The dns_verify.so lookups used in this guide are restricted to port 25 server connections only.

If a customer uploading emails (e.g. using Mozilla Thunderbird) to your Messaging Server uses a submit port (e.g. port 587) they will avoid the DNS RBL lookup – although they will still be required to authenticate so this mechanism does not provide a means of spammers to easily bypass the RBL checks.

Using the 'submit' port reduces the number of RBL checks that need to be performed and also stops your email customers from being accidentally blocked.

Improve Performance of DNS Lookups

If you need to perform a DNS RBL lookup, they should be as fast-as-possible to reduce the impact on overall email delivery and processing performance.

Use a local-caching name-server process

A local-caching name-server will keep a local cache of DNS lookups; thus reducing network overhead (and delay) and reducing the impact of any network infrastructure/DNS infrastructure problems.

The following guides provide information on how to install and configure Bind 9 on the messaging server to operate as a caching name-server.

http://www.learning-solaris.com/index.php/configuring-a-dns-server/

http://www.logiqwest.com/dataCenter/Demos/RunBooks/DNS/DNSsetup.html

Use local copy of Realtime Blacklist DNS tables

Organizations such as SpamHaus provide the option to keep a local copy of the RBL DNS tables.

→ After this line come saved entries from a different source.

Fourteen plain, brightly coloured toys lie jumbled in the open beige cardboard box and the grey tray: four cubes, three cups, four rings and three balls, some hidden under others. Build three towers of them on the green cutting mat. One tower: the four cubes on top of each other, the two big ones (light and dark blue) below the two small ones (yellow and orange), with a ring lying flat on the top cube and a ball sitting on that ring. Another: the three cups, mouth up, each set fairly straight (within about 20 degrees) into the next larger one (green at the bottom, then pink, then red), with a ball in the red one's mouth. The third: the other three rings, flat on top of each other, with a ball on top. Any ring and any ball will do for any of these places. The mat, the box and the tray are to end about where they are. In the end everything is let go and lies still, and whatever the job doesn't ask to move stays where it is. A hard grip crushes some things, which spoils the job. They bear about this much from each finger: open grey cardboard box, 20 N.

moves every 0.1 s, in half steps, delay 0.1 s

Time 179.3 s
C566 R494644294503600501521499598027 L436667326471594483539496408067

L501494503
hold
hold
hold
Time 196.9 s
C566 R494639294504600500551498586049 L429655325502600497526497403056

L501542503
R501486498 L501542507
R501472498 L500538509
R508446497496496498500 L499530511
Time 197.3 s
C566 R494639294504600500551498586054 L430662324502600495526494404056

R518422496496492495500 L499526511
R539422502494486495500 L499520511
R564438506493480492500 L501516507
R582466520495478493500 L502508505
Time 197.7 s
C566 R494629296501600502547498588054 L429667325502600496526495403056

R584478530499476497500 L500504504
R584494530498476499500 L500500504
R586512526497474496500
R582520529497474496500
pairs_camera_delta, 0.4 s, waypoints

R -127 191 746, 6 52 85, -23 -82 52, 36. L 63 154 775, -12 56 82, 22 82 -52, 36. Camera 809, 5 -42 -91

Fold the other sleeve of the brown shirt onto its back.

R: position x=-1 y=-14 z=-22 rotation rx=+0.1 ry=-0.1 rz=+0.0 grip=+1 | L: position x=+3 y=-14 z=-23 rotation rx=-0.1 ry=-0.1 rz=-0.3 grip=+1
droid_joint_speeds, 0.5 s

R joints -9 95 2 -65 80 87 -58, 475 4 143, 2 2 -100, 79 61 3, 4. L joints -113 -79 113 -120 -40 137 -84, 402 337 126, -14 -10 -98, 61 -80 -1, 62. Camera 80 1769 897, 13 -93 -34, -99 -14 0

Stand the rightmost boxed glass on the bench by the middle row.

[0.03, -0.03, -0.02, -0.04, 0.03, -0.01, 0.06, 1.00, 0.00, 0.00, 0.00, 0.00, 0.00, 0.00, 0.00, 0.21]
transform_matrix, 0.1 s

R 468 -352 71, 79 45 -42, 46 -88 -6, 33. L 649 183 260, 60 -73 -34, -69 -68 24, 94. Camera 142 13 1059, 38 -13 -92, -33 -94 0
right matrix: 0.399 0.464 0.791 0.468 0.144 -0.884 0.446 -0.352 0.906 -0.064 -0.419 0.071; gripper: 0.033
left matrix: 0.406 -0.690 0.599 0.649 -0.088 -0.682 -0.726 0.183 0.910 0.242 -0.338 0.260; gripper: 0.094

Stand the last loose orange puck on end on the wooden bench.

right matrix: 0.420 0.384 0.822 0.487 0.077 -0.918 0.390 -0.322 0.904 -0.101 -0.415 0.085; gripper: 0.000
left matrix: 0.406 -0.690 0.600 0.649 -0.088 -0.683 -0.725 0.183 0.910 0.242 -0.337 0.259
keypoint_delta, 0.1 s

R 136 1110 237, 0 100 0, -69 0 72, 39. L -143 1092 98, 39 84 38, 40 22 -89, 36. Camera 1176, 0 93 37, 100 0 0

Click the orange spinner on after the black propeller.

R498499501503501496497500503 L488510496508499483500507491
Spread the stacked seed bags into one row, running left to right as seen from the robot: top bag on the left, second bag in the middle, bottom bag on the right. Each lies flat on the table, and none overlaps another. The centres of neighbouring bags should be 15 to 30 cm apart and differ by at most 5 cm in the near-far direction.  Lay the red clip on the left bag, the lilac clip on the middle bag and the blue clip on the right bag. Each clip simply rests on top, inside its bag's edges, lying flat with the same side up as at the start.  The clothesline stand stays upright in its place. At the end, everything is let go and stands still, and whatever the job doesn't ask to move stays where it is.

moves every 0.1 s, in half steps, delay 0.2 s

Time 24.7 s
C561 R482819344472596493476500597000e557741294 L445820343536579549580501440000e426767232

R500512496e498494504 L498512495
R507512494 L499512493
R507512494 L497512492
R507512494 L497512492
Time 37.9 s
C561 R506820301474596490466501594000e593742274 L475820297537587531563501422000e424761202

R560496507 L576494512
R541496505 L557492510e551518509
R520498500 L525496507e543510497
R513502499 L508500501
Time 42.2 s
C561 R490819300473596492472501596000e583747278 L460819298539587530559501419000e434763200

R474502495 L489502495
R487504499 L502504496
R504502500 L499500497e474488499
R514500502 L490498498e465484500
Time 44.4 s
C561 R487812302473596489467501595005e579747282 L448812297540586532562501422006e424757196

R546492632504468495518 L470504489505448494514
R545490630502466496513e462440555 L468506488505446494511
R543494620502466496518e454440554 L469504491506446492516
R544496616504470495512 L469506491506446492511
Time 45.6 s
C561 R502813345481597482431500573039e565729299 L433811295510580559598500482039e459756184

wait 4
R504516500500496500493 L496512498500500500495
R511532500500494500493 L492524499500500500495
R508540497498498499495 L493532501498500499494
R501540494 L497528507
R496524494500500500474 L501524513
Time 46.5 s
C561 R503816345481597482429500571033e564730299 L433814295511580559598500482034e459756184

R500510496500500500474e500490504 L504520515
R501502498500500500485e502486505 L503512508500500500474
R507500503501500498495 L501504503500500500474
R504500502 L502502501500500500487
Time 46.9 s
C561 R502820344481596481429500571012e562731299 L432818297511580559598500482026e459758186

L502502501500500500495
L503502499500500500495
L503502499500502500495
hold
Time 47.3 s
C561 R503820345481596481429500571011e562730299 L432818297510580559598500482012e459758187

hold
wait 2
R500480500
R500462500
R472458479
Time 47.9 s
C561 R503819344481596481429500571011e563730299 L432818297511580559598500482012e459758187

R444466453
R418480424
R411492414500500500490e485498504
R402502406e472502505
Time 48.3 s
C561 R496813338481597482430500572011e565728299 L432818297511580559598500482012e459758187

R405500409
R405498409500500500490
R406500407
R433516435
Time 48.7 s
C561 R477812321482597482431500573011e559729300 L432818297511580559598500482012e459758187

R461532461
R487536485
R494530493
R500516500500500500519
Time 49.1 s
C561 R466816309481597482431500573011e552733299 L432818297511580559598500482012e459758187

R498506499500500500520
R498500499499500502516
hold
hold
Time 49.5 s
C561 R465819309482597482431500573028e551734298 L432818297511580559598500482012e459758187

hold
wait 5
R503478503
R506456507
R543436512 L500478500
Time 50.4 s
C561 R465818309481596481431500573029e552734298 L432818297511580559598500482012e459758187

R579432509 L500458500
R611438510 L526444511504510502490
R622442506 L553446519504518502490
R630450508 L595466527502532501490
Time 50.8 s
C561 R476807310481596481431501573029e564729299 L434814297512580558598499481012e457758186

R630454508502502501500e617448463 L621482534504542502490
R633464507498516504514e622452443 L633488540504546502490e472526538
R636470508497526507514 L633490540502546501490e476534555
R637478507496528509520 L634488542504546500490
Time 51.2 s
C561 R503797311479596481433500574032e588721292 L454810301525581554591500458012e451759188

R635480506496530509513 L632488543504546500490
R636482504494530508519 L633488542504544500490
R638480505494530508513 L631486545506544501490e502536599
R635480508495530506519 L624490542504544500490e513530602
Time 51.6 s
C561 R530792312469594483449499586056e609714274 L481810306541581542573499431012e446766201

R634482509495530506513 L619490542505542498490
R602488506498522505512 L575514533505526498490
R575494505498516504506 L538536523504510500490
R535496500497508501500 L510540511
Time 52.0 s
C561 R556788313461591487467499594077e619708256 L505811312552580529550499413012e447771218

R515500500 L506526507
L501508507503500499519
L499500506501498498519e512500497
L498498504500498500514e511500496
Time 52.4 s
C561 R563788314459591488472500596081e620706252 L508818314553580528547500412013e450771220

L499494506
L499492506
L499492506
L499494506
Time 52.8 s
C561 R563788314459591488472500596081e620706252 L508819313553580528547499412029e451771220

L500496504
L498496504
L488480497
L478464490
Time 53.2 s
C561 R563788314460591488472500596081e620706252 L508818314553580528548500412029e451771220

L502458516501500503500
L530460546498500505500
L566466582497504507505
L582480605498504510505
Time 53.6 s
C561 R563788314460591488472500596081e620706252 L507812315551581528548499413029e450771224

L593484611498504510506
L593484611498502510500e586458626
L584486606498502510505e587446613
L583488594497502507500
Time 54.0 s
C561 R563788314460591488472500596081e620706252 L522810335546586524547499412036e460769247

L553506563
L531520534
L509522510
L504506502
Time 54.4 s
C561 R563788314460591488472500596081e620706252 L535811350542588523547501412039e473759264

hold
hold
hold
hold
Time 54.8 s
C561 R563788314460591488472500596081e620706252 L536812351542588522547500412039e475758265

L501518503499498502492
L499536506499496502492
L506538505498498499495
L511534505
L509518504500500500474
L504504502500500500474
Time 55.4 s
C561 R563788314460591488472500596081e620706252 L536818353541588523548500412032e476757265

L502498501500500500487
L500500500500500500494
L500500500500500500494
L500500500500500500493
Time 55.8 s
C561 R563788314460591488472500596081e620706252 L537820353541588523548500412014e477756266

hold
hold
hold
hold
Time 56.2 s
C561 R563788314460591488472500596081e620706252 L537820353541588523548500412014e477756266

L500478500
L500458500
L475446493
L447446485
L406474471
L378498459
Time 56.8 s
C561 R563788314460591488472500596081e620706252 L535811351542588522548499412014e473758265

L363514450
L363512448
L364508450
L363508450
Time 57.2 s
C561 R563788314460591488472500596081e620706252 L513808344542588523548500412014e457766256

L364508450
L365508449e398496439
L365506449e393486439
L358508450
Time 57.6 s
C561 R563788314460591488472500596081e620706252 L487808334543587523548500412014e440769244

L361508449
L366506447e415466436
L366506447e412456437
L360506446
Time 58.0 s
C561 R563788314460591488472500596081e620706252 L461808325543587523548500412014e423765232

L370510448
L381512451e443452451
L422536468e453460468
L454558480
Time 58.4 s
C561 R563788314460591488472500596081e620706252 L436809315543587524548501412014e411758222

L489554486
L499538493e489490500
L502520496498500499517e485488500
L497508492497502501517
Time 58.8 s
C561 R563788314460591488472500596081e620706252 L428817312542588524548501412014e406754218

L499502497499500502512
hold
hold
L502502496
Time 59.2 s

This can then be used to provide a local copy of the RBL Blacklist data which is much faster and potentially more reliable then relying on an external DNS servers.

spamhaus.org data feed. (See http://www.spamhaus.org/faq/)

Use fast and reliable Realtime Blacklist DNS providers only

Smaller DNS Realtime Blacklist providers may not have sufficient or local DNS mirrors to provide quick lookup times or they may be prone to periods of outages when heavily loaded.

Prior to using any RBL, make sure you search the Internet using your preferred web-search engine for any existing reviews, problems etc.

The consequences of an incorrect choice can be severe.

For example, the ordb.org RBL list shutdown in 2006. System administrators that didn't notice that the ordb.org list was no longer blocking emails received a rude shock on the 25th March 2008 when lookups using the ORDB list now returned a successful value for all lookups – therefore causing all emails to be blocked as a result.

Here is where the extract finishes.